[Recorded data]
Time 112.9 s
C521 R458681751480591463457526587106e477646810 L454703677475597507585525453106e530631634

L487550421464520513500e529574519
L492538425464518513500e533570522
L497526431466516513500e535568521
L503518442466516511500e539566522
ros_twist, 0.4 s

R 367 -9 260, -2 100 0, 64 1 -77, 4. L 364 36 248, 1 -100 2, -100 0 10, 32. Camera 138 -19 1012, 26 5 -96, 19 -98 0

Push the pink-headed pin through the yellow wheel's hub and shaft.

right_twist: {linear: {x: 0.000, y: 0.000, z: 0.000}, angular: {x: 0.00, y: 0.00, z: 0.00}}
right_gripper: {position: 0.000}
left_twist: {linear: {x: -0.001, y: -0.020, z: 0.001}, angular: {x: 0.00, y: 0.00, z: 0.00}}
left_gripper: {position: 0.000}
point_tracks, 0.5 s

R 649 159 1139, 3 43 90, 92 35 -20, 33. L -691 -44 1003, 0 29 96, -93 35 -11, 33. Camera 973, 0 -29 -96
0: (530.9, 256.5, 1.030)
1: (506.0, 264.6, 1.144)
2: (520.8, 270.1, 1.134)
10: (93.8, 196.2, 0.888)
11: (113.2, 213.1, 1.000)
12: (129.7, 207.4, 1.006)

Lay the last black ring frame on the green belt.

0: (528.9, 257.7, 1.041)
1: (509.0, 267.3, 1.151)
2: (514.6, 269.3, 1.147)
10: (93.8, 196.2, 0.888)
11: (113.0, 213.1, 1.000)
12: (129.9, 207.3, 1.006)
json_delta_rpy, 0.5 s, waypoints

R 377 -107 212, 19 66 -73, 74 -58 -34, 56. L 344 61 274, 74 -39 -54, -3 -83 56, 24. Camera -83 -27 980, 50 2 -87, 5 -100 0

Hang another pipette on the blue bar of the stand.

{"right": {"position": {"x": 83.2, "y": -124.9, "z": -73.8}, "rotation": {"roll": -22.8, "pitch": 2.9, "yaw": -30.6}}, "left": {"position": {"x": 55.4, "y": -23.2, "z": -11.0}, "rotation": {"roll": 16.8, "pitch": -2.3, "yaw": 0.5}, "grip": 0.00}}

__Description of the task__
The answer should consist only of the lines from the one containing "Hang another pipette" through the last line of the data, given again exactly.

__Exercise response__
Hang another pipette on the blue bar of the stand.

{"right": {"position": {"x": 83.2, "y": -124.9, "z": -73.8}, "rotation": {"roll": -22.8, "pitch": 2.9, "yaw": -30.6}}, "left": {"position": {"x": 55.4, "y": -23.2, "z": -11.0}, "rotation": {"roll": 16.8, "pitch": -2.3, "yaw": 0.5}, "grip": 0.00}}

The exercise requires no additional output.